Coinbase broadened its pre-IPO trading offerings on June 22 by introducing perpetual futures contracts tied to AI firms OpenAI and Anthropic, aiming to capitalize on soaring investor demand for artificial intelligence exposure. However, early trading performance suggests that the launch has not generated the typical listing boost seen with crypto assets.

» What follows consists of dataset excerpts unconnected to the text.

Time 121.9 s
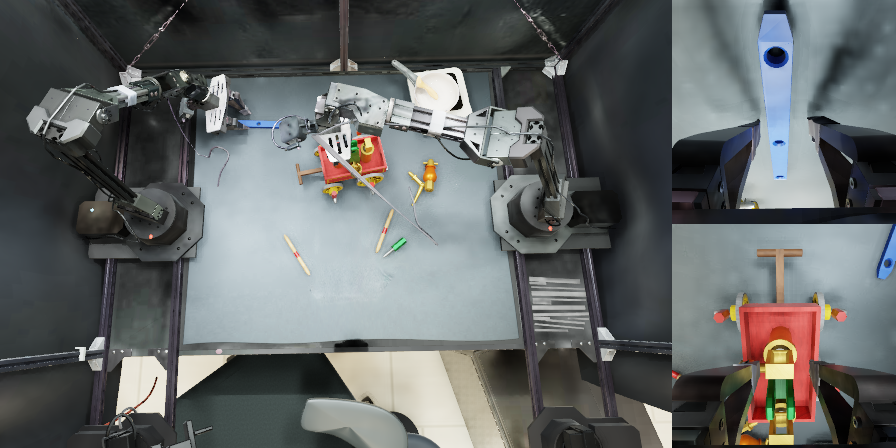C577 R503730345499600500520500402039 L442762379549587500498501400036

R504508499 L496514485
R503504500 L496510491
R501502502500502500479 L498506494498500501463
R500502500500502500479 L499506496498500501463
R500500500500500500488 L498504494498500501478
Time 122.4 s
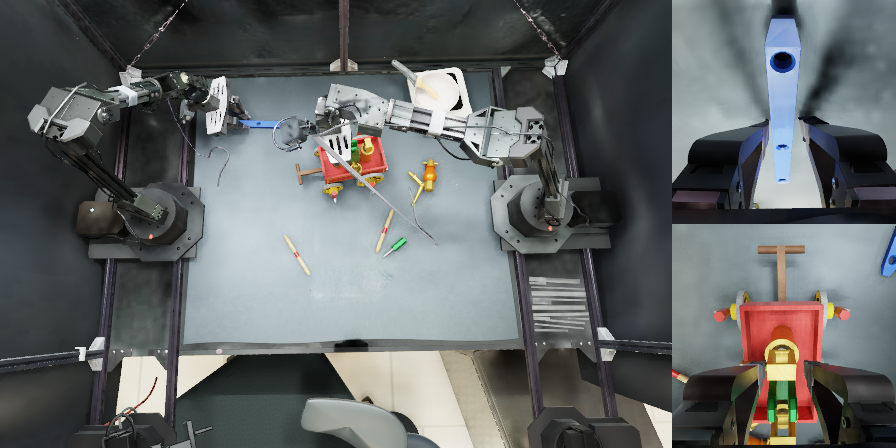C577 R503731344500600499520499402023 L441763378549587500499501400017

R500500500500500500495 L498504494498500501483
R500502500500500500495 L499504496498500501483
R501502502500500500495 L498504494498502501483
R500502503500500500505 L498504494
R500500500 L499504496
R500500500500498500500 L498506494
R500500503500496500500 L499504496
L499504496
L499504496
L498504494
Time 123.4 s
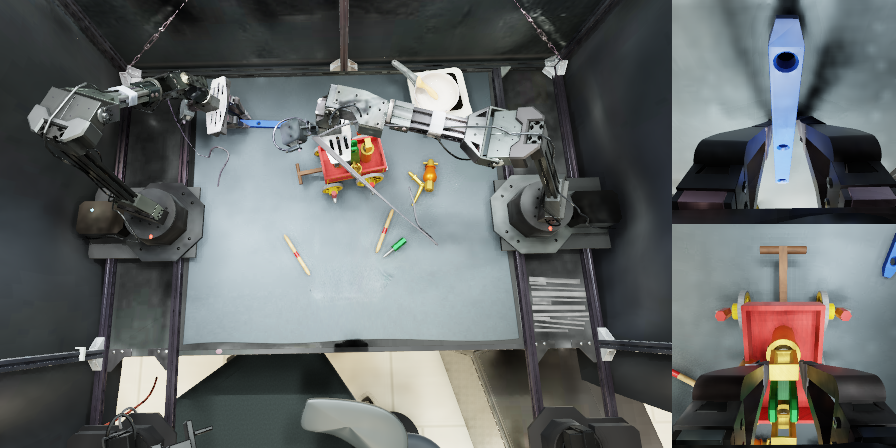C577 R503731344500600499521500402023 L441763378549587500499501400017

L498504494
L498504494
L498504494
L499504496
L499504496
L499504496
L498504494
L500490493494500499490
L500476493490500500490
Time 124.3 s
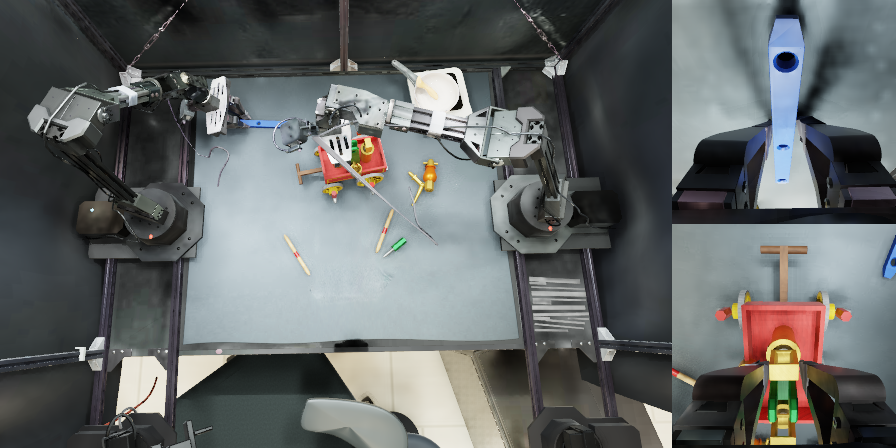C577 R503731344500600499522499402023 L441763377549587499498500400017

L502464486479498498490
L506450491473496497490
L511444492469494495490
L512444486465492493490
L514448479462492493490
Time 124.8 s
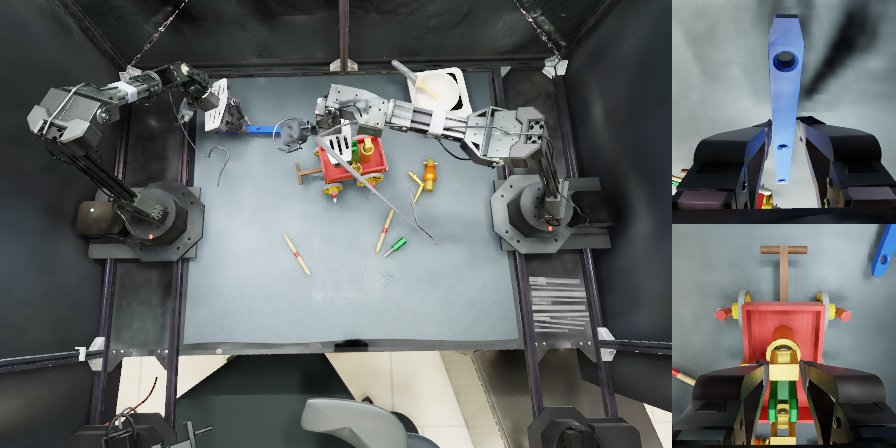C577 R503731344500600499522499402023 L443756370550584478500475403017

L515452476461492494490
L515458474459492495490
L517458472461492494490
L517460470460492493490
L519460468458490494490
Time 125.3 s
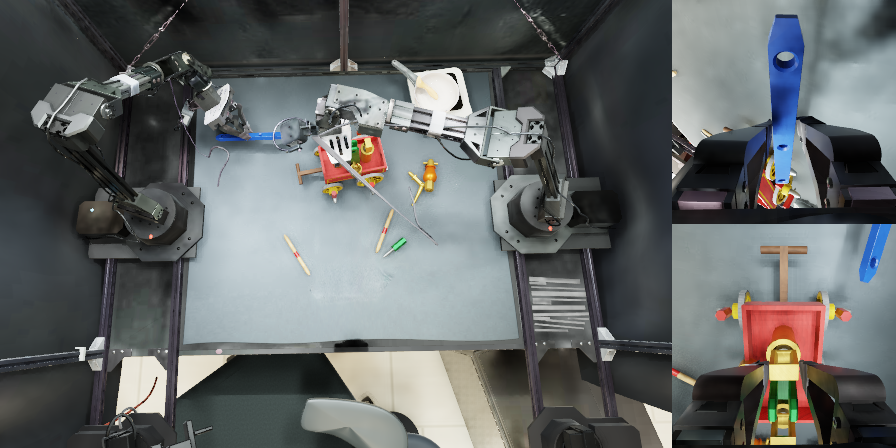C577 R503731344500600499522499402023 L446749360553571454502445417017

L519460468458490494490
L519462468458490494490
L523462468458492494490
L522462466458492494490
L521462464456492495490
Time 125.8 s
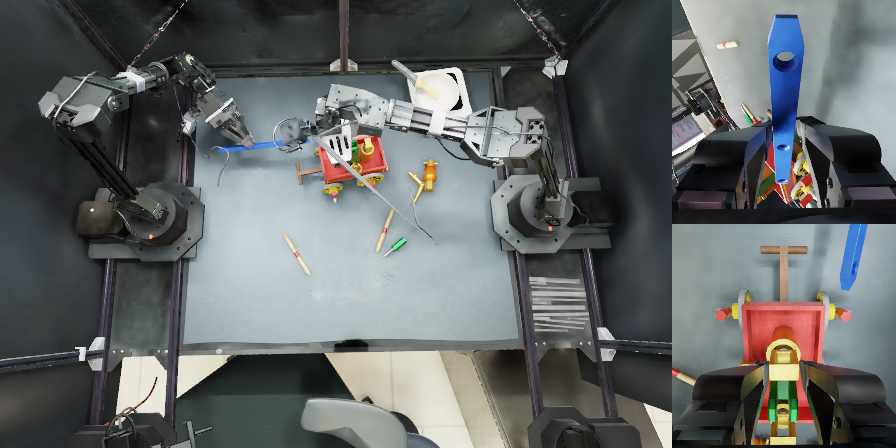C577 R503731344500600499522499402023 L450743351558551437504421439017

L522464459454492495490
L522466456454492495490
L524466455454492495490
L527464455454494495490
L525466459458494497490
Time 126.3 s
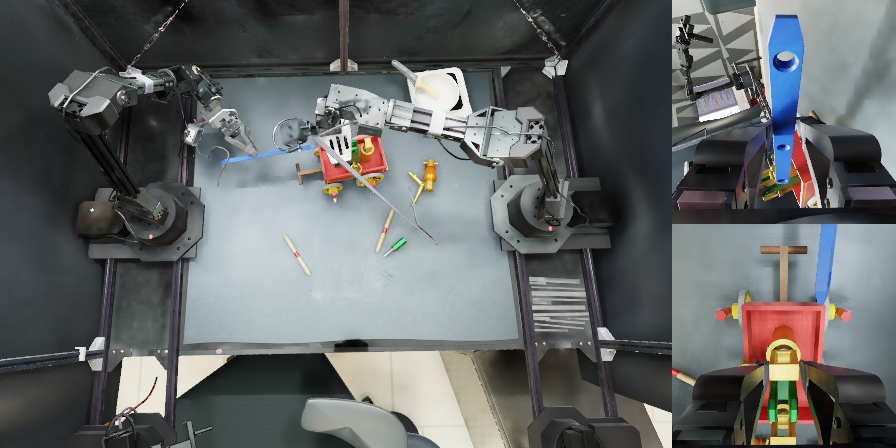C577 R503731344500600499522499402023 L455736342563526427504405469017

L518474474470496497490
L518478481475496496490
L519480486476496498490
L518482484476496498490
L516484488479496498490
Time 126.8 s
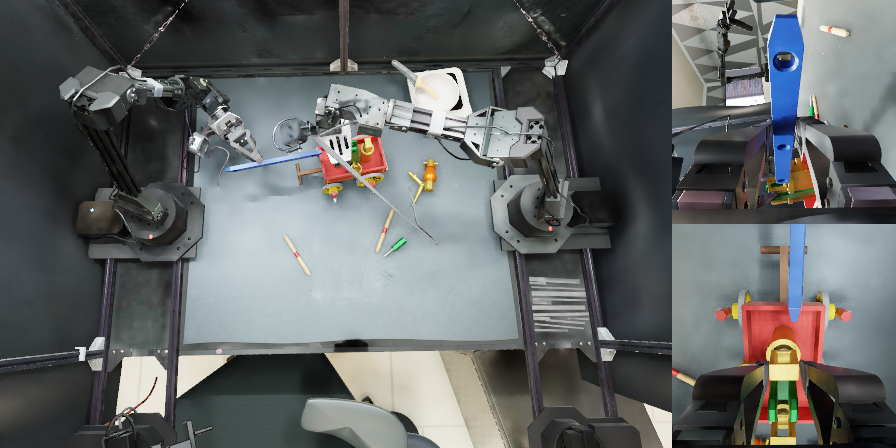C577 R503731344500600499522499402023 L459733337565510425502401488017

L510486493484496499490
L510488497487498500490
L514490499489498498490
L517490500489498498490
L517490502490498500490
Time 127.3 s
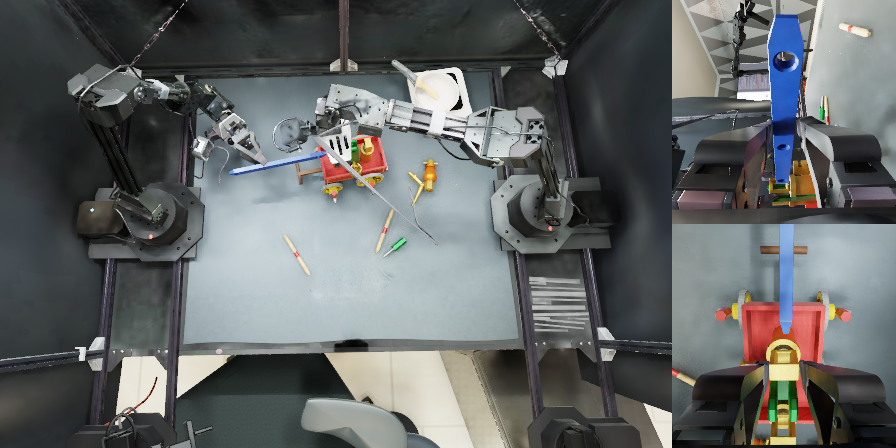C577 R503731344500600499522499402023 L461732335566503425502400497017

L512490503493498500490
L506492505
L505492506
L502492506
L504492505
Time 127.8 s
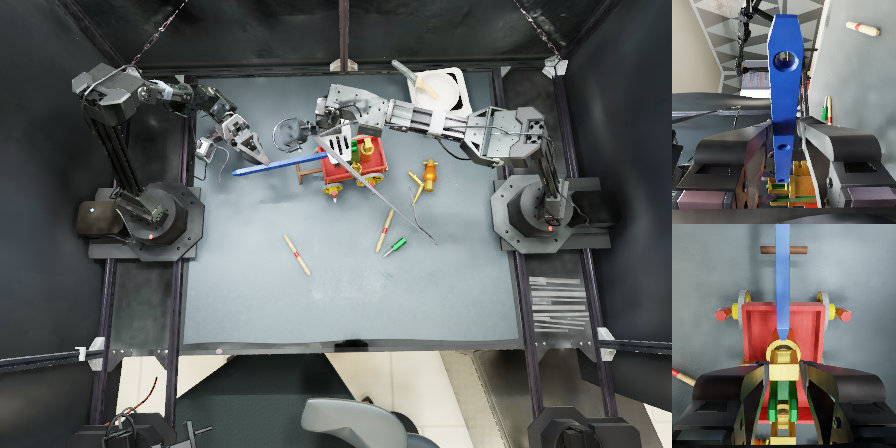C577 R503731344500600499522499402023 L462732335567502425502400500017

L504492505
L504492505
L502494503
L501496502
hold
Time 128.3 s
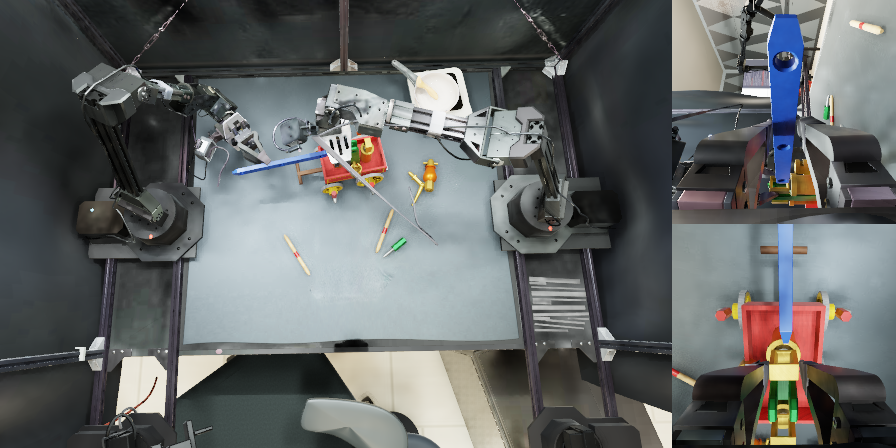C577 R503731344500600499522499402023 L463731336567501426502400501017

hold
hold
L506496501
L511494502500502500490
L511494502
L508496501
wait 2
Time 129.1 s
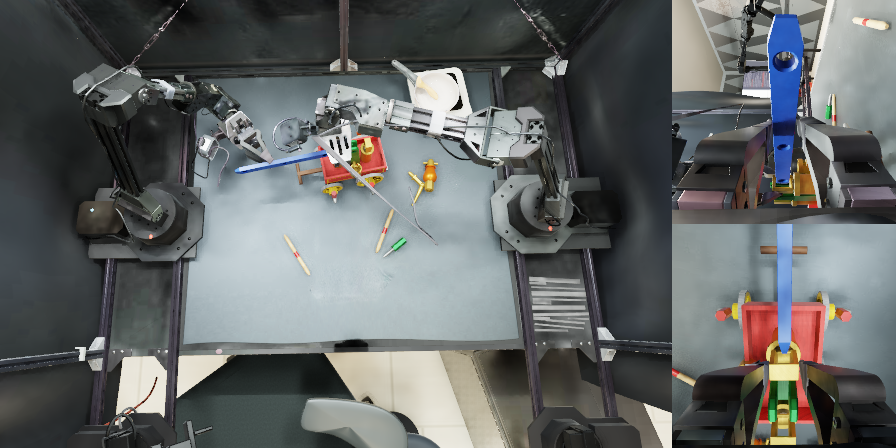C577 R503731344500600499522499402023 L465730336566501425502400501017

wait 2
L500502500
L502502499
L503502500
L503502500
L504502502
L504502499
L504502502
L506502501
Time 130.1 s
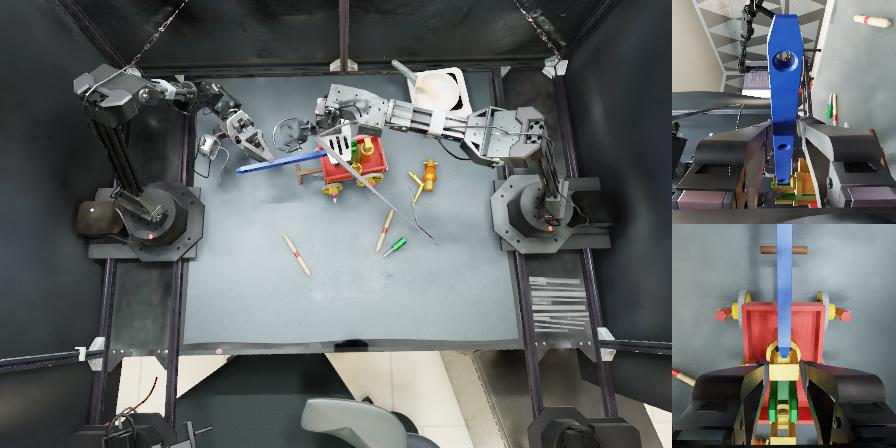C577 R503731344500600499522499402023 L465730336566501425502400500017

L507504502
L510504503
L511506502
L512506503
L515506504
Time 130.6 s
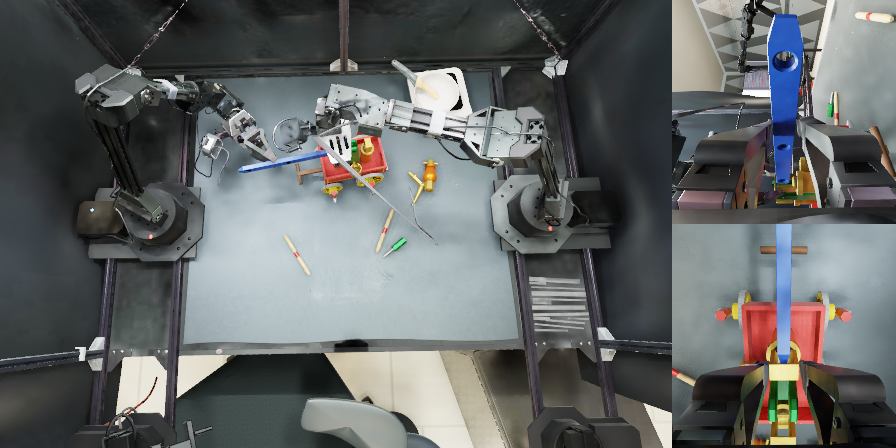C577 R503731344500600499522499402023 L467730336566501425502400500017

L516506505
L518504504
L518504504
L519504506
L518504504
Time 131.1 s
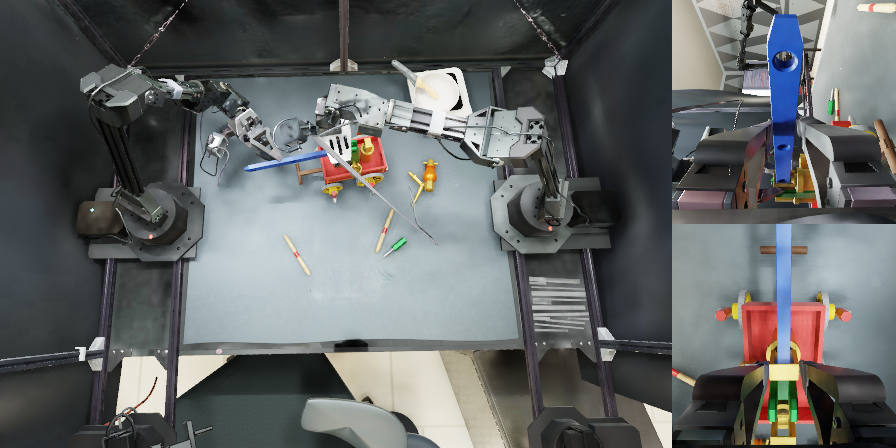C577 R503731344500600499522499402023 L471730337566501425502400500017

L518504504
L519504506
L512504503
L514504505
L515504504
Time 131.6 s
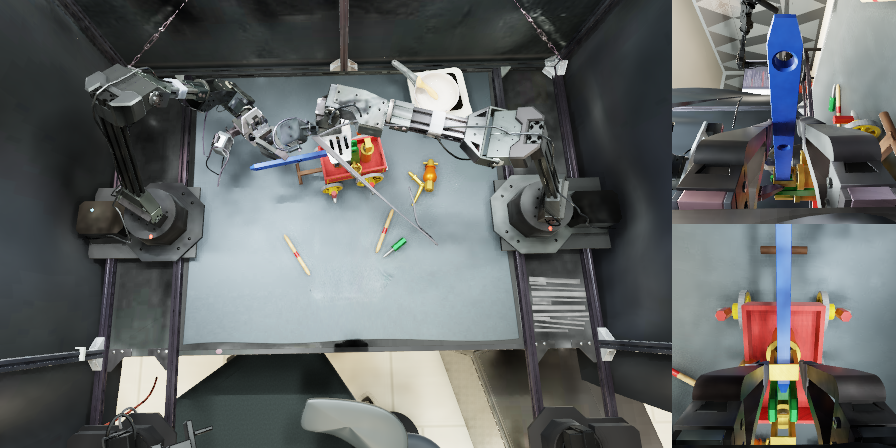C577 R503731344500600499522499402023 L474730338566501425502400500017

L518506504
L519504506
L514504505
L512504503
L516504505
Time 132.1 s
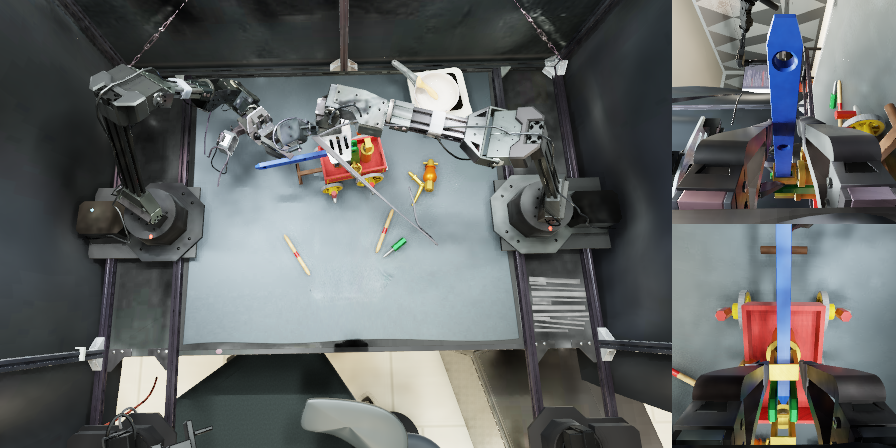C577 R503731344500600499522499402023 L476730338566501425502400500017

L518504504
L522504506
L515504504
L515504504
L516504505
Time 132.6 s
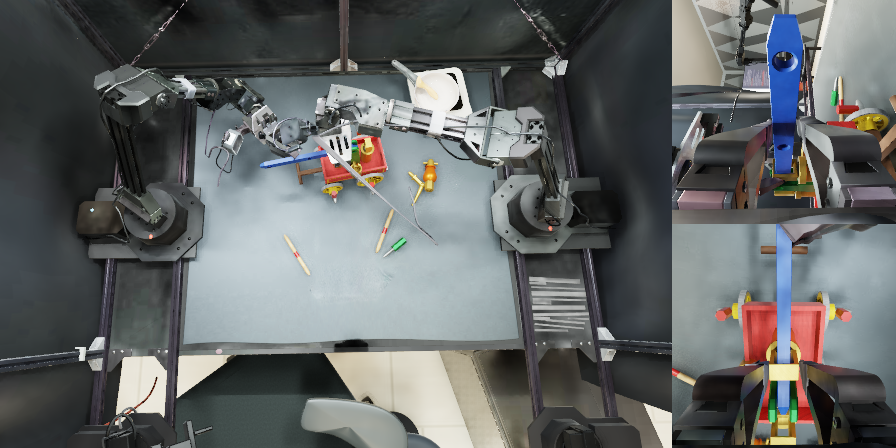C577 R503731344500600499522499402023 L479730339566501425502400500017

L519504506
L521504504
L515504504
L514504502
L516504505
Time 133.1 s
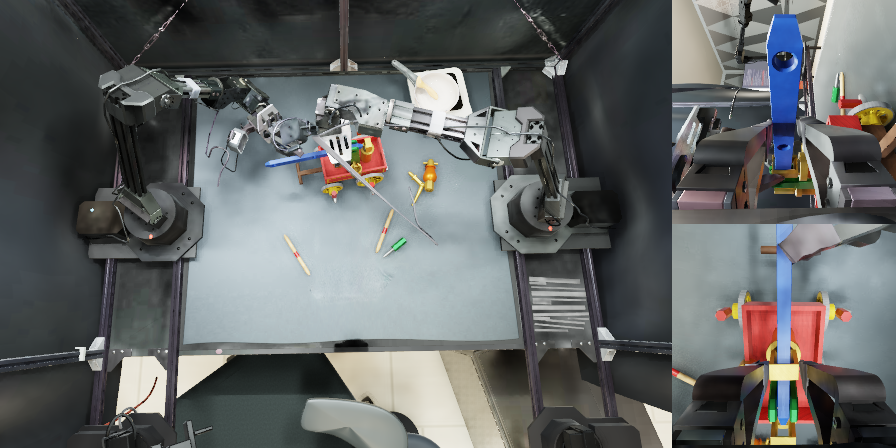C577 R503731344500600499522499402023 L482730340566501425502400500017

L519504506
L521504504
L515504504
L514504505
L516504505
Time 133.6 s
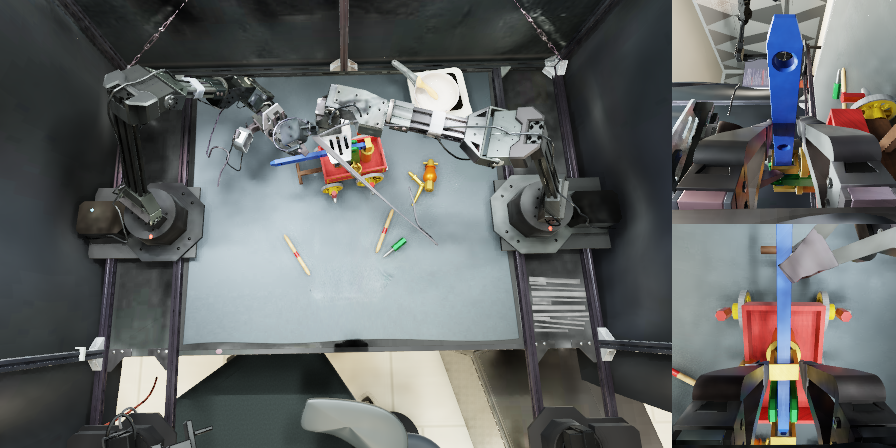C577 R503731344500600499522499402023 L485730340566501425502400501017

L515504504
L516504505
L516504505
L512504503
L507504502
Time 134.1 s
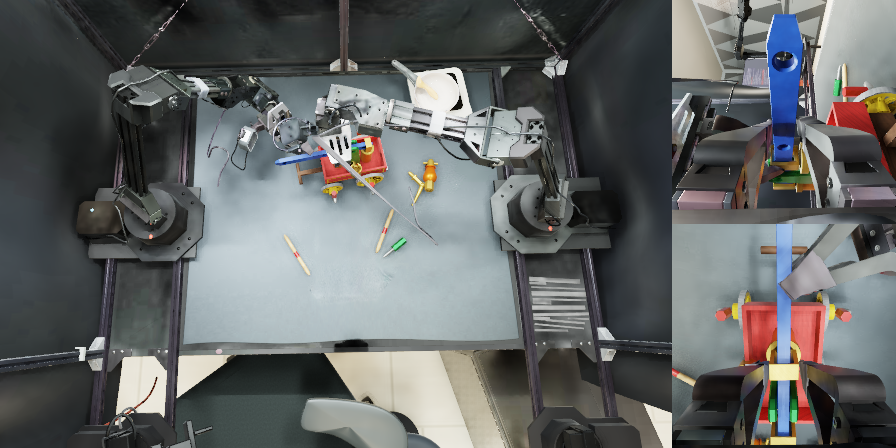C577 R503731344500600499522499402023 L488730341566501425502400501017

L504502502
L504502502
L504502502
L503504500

While the OPENAI-PERP and ANTHROPIC-PERP contracts were designed to let eligible international traders speculate on private-market valuations, Anthropic’s futures fell sharply within a day of debut. On Coinbase, the ANTHROPIC/USDC contract opened near $1,728 and traded around $1,648 at the time of reporting, a drop of roughly 7%. During the volatile session, the contract ranged from a high of $1,769 to a low of $1,560. Similarly, Binance’s ANTHROPIC/USDT perpetual contract lost about 5% in the same window, touching an all-time low of $1,545 on June 23. Overall, the Binance contract has declined approximately 9% since Coinbase’s listing, underscoring the bearish sentiment.
Traders appeared unfazed even by recent positive business developments for Anthropic, such as a partnership with Micron Technology, worth $1.37 trillion. Instead, market participants focused on the unresolved risks surrounding the IPO. One key concern echoes the experience with SpaceX pre-IPO perpetuals, which traded about 15% above the eventual $135 IPO price, leaving some investors with losses when public trading began. Additional pressure came after analysts at KeyBanc assigned SpaceX a “Sector Weight” rating without a price target, prompting a more than 10% decline in its shares.
Further clouding the outlook, Anthropic has not disclosed the number of shares it plans to offer, making it difficult for exchanges to anchor futures pricing. Coinbase itself has warned that the final IPO price could differ by as much as 25% in either direction from current perpetual levels. Amid this uncertainty, interest in private-market products continues to grow, with prediction-market platform Kalshi reportedly exceeding a $2 billion annualized revenue run rate and exploring a public offering.